J’ai parfois été confronté au fait que les « pro-Louis XX » ou les orléanistes avaient tendance à relayer l’argument suivant : la position providentialiste est dénoncée par une vive critique de Saint Thomas d’Aquin sur la notion même providentialisme, qui s’apparente au surnaturalisme, condamnée par l’Église. Or, il parait évident que ce que Saint Thomas d’Aquin dénonce, c’est le fait de laisser au final la providence agir sans se servir de l’instrument qu’est le catholique, autrement dit, l’homme se laisse porté sans jamais faire aucun de ses devoirs qui lui sont demandés par la providence ( Quiétisme) . Il va de soit que ce n’est pas là le but de l’école du royalisme providentialiste, qui défend, pour faire simple, la « personne morale » que représente le Roi, laissant le pouvoir de trancher à Dieu sur le choix de la personne qui sera son lieutenant.
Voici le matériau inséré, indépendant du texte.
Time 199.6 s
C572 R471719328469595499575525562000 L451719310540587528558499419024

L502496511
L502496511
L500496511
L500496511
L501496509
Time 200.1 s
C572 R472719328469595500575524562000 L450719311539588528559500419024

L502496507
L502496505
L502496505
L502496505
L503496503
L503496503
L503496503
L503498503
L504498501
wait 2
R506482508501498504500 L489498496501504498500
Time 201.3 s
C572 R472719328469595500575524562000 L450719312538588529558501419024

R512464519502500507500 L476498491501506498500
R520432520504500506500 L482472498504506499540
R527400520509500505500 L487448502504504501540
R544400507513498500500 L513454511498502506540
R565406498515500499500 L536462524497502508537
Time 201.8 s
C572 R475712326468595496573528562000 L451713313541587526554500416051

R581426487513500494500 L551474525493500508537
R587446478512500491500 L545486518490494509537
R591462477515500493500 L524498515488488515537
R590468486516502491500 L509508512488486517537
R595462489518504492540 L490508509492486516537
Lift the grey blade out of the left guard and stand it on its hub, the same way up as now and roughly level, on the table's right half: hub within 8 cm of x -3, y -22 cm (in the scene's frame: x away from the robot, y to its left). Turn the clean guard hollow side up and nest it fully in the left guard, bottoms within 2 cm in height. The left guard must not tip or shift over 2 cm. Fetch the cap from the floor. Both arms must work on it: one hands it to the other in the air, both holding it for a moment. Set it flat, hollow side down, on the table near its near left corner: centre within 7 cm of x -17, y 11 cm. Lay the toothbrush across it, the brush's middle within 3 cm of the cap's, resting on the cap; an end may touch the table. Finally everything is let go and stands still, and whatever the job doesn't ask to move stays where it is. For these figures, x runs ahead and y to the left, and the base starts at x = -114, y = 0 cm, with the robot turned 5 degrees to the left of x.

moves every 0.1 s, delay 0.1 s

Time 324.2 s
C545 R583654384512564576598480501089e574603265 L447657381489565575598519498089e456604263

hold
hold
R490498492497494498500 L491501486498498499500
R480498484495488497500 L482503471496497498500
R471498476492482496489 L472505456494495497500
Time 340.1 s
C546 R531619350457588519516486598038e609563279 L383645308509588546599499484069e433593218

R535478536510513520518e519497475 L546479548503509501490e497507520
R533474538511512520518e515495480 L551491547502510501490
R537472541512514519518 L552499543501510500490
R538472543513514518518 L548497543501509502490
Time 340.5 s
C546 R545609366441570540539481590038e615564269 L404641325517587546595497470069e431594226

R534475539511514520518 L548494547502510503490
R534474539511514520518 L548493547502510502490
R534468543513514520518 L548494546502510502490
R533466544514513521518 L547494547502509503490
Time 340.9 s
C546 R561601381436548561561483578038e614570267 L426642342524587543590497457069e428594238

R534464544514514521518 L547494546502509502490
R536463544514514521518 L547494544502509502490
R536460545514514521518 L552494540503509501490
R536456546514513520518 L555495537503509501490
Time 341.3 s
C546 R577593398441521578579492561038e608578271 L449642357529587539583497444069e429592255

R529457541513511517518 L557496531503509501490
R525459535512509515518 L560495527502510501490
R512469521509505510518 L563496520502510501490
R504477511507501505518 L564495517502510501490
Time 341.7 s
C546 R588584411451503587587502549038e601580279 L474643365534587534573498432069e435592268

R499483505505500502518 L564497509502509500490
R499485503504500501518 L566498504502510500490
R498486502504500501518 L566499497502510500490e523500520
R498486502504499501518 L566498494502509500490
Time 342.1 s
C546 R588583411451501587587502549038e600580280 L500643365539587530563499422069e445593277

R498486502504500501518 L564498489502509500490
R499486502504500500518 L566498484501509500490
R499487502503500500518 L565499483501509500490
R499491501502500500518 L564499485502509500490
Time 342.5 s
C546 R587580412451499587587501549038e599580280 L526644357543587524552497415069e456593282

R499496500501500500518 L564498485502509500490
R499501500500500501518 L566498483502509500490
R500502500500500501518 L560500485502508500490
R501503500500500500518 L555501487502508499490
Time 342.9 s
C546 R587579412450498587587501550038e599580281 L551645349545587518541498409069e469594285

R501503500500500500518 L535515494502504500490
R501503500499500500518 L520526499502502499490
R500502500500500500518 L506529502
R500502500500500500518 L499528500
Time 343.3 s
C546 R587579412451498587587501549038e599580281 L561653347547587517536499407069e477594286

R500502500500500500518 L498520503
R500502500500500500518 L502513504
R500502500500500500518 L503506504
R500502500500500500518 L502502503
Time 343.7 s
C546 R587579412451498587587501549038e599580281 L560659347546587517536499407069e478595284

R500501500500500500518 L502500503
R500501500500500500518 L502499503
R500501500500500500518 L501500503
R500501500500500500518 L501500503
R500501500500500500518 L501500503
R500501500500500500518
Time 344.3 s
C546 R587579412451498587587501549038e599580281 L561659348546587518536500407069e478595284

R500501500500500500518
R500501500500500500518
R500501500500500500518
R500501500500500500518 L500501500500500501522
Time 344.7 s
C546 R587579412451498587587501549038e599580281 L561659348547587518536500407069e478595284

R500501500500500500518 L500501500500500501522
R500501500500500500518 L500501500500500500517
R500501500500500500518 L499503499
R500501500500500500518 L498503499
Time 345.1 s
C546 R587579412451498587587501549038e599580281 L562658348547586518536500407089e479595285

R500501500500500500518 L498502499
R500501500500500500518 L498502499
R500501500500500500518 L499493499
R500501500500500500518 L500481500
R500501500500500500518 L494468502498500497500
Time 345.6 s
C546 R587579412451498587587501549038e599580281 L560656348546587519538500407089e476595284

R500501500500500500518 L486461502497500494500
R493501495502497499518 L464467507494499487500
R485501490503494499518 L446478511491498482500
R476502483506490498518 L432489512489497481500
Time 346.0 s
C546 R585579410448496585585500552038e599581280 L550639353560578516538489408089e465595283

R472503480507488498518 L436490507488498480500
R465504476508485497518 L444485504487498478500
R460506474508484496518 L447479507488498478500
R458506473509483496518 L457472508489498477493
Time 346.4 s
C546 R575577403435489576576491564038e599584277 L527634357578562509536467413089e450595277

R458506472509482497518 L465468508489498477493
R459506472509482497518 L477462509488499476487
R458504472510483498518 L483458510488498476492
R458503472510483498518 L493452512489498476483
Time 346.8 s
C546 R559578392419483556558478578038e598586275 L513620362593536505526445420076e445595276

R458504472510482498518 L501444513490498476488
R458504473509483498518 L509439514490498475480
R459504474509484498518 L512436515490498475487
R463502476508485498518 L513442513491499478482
Il s’agit donc d’expliquer que le royalisme providentialiste ne fait donc tomber ni dans le surnaturalisme, ni dans l’activisme (lui aussi dénoncé par l’Eglise).
De façon moins intellectualisée, si j’ose ainsi m’exprimer, nous sommes privés de roi depuis au moins le 10 août 1792. C’est donc bien la preuve que nos finesses humaines ne suffisent pas à nous rendre le roi. Mettons nous donc sérieusement à son écoute et évitons de prier le « Notre Père » en Lui disant : « Que Votre volonté soit faite sur la terre comme au ciel sauf pour le trône où là ce sera ma volonté qui sera faite et non la Vôtre! «
A.T
Exactement, et ceci vaut pour les militant des Bourbons, si Dieu a permis qu’ils soient hors du Trône, c’est bien qu’il y a une raison, donc en attendant, il s’agit de faire l’apologie de la nécessité naturelle et surnaturelle du Royaume des Francs Catholiques sans s’arroger le poste de « directeur des ressources humaines » du Bon Dieu. Je tâcherai à l’occasion de développer cette question du faux argumentaire des naturalistes étiqueté « Orléans » ou « Bourbon » vis à vis de l’objection Thomiste qu’ils font et qui est mal à propos sur la notion de providentialisme en terme de choix. La guerre pour un principe n’est pas nécessairement la guerre pour une personne, surtout quand Dieu nous signifie clairement que pour le moment, personne ne l’incarne.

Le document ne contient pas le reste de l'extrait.